7月中ずっと続いた旅行。その最後となったシアトルでの4泊5日から帰宅して、丁度一週間が過ぎました。

7月中は色々な意味で飛び回っていたと思います。飛行機の旅が多かったという文字通りの意味もあります。それに加えて、弾むような「天に上る心地」だった一方で「地に足がつかず」「浮足立った」状態が続いた一か月でもありました。兎に角一日の行程を一つずつこなし続け、ペース配分すら考慮している余地が無かった。普段は控えているカフェイン、糖分、アルコールを、「これを食べて今夜を乗り切ろう」「これを飲んで目を覚まそう」と無理やり体に流し込みながら次の数時間に備える様な最後の数日でした。

そういう無茶をする価値は多いに在ったのです。かけがえの無い出会いや会話に次々と巡り合い、物凄い知的・感情的刺激を多く受け、これからの勢いに繋がる動機や触発を多いにもらいました。新しい知識や見解を沢山学び、美味しいご馳走を囲んで毎食歓談し、そして美しいものに沢山触れました。でも、帰って数日は茫然自失としていました。分刻みの集団スケジュールが無くなって、次の行動を自主的に決めなければいけない。一か月不在から帰って来てやる事は沢山あるのだけれど、気持ちに体が付いていかない。食材を見ても食指が動かず、食事を見ても食欲がない。朝起きるのが億劫だけれど、夜は思考が忙しく中々心穏やかに寝つけない。

自分を持て余しました。聞き分けの無い幼児に呆れる様な気持ちでした。でも、そんな私に、次にやるべき事を提示し、これからを楽しみにさせてくれる様な贈り物がありました。これです。

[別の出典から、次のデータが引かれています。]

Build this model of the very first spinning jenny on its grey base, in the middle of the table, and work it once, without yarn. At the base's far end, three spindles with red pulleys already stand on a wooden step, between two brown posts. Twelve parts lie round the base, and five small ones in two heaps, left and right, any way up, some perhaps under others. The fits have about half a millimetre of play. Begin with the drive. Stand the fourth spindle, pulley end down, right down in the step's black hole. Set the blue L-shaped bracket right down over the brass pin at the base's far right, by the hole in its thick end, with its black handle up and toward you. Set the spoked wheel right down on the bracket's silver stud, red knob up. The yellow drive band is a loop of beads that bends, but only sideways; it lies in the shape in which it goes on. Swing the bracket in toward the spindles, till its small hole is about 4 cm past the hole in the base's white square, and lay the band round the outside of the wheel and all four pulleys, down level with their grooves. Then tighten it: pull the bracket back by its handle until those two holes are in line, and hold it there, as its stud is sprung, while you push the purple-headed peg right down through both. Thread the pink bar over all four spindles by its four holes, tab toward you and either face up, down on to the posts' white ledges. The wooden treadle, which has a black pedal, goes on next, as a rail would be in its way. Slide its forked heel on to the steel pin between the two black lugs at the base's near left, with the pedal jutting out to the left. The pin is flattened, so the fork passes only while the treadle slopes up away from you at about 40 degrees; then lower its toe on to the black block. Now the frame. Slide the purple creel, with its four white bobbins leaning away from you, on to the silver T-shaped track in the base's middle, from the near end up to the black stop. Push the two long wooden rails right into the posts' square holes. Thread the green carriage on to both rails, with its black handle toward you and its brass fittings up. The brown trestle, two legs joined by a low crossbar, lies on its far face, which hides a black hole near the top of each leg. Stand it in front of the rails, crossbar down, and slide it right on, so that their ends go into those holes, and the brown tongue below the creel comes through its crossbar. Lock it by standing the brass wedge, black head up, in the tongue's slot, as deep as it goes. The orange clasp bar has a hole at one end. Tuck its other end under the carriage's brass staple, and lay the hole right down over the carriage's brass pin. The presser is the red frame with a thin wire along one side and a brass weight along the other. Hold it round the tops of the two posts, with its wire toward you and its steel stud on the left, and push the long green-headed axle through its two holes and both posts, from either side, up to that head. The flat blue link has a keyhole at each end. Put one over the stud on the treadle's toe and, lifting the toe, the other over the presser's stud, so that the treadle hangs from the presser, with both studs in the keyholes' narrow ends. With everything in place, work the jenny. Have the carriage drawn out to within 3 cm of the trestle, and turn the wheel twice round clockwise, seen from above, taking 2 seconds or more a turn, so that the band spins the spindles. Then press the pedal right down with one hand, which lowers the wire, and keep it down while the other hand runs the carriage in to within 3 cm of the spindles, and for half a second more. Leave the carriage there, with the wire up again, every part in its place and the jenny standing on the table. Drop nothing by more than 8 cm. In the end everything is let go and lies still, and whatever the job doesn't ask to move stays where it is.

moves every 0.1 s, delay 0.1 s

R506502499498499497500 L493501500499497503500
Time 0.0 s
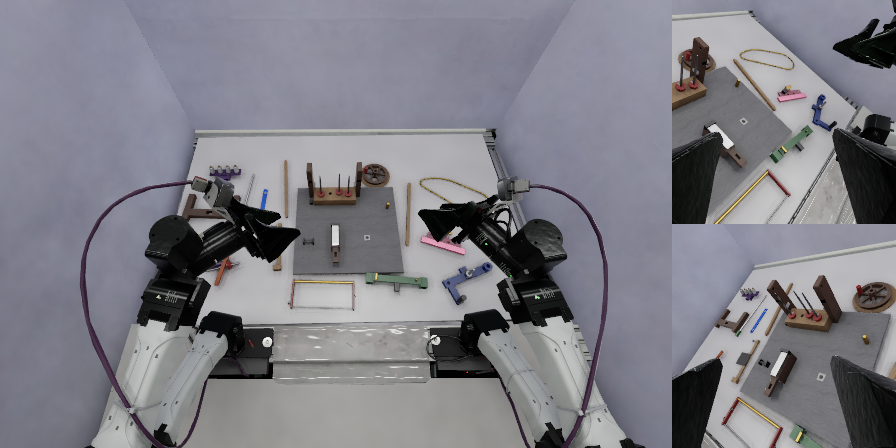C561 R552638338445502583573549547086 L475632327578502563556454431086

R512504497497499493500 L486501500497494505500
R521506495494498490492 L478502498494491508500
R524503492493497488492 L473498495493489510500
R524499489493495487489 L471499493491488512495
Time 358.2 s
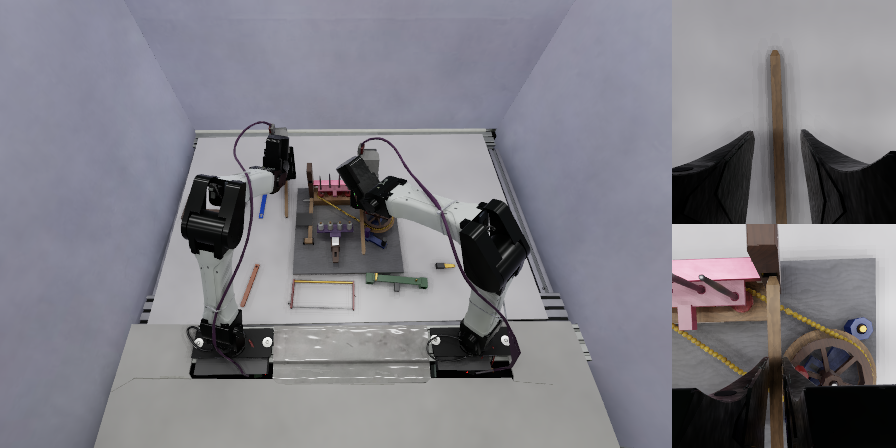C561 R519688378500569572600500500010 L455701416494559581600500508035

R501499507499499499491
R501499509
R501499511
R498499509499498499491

スタンフォード大学でオンライン講師として秋から教えさせていただくことは実は6月下旬に正式決定になったことでした。でも帰宅して数日目に、1000枚の大きな名刺の箱が郵送されてきたのです。そのスタンフォードカラーの名刺の量と、箱のずっしりとした手応えに思わず笑ってしまい、そしてSSNでシェアしたら暖かい反応を沢山いただき、何だか本当に嬉しくなってしまったのです。

そしてこのSSNのポストをきっかけに沢山の旧友から連絡を受け、久しぶりにお互いの声を聞いて友情交歓をし、近況報告をしました。何しろ昨日は、パリ在住の私の一番最初のボーイフレンドとお話ししたのです!私が学部生の時に院生だった彼は、私の協奏曲の演奏の後、いきなり泣き出して「演奏中ハラハラした。自分の演奏よりずっと緊張した。無事に終わって本当に良かった。」と私の成功を自分の事以上に喜んでくれた人です。セクハラを受けたり、ストーカーの刑事責任追及に奔走したり、6年くらい前までは「私は男運が悪い!」と鼻息荒く公言していた私ですが、もっと大きな目で見たら、私は実は男性も含む数えきれないほどの素晴らしい友情に恵まれていたのでした。そしてこのポストを見て喜んで「いいね!」して、コメントして、そして連絡までして来てくれるような、そんな友人一人一人が、まだ続く私の前進を可能にしてくれているのだなあ、としみじみと嬉しくなったです。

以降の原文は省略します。